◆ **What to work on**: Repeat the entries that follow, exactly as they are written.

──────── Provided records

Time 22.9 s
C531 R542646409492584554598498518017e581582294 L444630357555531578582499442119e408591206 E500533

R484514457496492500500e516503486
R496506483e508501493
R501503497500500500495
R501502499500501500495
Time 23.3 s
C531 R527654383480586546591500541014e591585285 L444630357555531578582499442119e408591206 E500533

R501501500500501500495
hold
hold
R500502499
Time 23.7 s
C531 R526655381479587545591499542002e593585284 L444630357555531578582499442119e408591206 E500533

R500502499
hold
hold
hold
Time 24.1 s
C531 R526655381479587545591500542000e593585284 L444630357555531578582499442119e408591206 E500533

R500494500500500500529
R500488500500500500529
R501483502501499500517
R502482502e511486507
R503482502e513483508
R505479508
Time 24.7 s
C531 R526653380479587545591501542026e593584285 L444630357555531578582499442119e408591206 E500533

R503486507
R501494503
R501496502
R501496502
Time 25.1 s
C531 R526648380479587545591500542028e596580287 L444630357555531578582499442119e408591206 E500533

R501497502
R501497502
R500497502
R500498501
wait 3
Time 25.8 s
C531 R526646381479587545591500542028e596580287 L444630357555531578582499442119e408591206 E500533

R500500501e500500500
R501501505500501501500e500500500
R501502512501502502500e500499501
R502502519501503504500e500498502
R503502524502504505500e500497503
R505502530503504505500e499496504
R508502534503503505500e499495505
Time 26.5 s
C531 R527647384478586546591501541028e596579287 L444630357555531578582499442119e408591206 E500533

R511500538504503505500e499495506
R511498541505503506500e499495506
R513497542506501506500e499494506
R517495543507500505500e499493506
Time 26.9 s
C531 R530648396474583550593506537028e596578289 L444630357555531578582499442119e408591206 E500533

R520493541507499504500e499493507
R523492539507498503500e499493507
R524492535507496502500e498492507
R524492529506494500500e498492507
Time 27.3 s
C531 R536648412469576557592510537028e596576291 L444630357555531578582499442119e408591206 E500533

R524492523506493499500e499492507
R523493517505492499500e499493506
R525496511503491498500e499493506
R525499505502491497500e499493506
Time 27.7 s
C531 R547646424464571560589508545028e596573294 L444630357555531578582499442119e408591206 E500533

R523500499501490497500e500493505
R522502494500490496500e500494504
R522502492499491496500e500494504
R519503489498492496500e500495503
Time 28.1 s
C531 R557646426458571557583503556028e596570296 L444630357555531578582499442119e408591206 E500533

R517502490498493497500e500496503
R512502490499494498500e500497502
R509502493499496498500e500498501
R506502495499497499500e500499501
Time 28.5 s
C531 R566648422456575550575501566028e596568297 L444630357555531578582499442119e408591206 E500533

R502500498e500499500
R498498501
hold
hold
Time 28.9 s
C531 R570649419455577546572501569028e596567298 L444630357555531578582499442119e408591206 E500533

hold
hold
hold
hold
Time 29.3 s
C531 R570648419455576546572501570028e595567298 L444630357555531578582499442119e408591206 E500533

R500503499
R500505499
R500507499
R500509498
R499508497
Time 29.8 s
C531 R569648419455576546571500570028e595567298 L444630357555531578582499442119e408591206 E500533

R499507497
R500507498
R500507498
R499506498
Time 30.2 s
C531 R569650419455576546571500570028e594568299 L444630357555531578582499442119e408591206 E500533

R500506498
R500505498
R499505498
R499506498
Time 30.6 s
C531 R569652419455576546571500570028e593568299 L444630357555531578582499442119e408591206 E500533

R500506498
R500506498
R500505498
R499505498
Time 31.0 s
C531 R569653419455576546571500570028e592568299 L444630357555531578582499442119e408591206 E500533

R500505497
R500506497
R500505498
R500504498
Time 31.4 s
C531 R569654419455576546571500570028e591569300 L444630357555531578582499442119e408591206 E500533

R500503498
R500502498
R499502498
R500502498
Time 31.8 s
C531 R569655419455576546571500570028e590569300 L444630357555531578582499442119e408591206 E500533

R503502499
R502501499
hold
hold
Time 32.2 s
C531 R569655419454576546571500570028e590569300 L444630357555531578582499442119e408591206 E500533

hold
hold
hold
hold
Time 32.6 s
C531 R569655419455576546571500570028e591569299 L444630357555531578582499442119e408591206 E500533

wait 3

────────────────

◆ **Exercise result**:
Time 22.9 s
C531 R542646409492584554598498518017e581582294 L444630357555531578582499442119e408591206 E500533

R484514457496492500500e516503486
R496506483e508501493
R501503497500500500495
R501502499500501500495
Time 23.3 s
C531 R527654383480586546591500541014e591585285 L444630357555531578582499442119e408591206 E500533

R501501500500501500495
hold
hold
R500502499
Time 23.7 s
C531 R526655381479587545591499542002e593585284 L444630357555531578582499442119e408591206 E500533

R500502499
hold
hold
hold
Time 24.1 s
C531 R526655381479587545591500542000e593585284 L444630357555531578582499442119e408591206 E500533

R500494500500500500529
R500488500500500500529
R501483502501499500517
R502482502e511486507
R503482502e513483508
R505479508
Time 24.7 s
C531 R526653380479587545591501542026e593584285 L444630357555531578582499442119e408591206 E500533

R503486507
R501494503
R501496502
R501496502
Time 25.1 s
C531 R526648380479587545591500542028e596580287 L444630357555531578582499442119e408591206 E500533

R501497502
R501497502
R500497502
R500498501
wait 3
Time 25.8 s
C531 R526646381479587545591500542028e596580287 L444630357555531578582499442119e408591206 E500533

R500500501e500500500
R501501505500501501500e500500500
R501502512501502502500e500499501
R502502519501503504500e500498502
R503502524502504505500e500497503
R505502530503504505500e499496504
R508502534503503505500e499495505
Time 26.5 s
C531 R527647384478586546591501541028e596579287 L444630357555531578582499442119e408591206 E500533

R511500538504503505500e499495506
R511498541505503506500e499495506
R513497542506501506500e499494506
R517495543507500505500e499493506
Time 26.9 s
C531 R530648396474583550593506537028e596578289 L444630357555531578582499442119e408591206 E500533

R520493541507499504500e499493507
R523492539507498503500e499493507
R524492535507496502500e498492507
R524492529506494500500e498492507
Time 27.3 s
C531 R536648412469576557592510537028e596576291 L444630357555531578582499442119e408591206 E500533

R524492523506493499500e499492507
R523493517505492499500e499493506
R525496511503491498500e499493506
R525499505502491497500e499493506
Time 27.7 s
C531 R547646424464571560589508545028e596573294 L444630357555531578582499442119e408591206 E500533

R523500499501490497500e500493505
R522502494500490496500e500494504
R522502492499491496500e500494504
R519503489498492496500e500495503
Time 28.1 s
C531 R557646426458571557583503556028e596570296 L444630357555531578582499442119e408591206 E500533

R517502490498493497500e500496503
R512502490499494498500e500497502
R509502493499496498500e500498501
R506502495499497499500e500499501
Time 28.5 s
C531 R566648422456575550575501566028e596568297 L444630357555531578582499442119e408591206 E500533

R502500498e500499500
R498498501
hold
hold
Time 28.9 s
C531 R570649419455577546572501569028e596567298 L444630357555531578582499442119e408591206 E500533

hold
hold
hold
hold
Time 29.3 s
C531 R570648419455576546572501570028e595567298 L444630357555531578582499442119e408591206 E500533

R500503499
R500505499
R500507499
R500509498
R499508497
Time 29.8 s
C531 R569648419455576546571500570028e595567298 L444630357555531578582499442119e408591206 E500533

R499507497
R500507498
R500507498
R499506498
Time 30.2 s
C531 R569650419455576546571500570028e594568299 L444630357555531578582499442119e408591206 E500533

R500506498
R500505498
R499505498
R499506498
Time 30.6 s
C531 R569652419455576546571500570028e593568299 L444630357555531578582499442119e408591206 E500533

R500506498
R500506498
R500505498
R499505498
Time 31.0 s
C531 R569653419455576546571500570028e592568299 L444630357555531578582499442119e408591206 E500533

R500505497
R500506497
R500505498
R500504498
Time 31.4 s
C531 R569654419455576546571500570028e591569300 L444630357555531578582499442119e408591206 E500533

R500503498
R500502498
R499502498
R500502498
Time 31.8 s
C531 R569655419455576546571500570028e590569300 L444630357555531578582499442119e408591206 E500533

R503502499
R502501499
hold
hold
Time 32.2 s
C531 R569655419454576546571500570028e590569300 L444630357555531578582499442119e408591206 E500533

hold
hold
hold
hold
Time 32.6 s
C531 R569655419455576546571500570028e591569299 L444630357555531578582499442119e408591206 E500533

wait 3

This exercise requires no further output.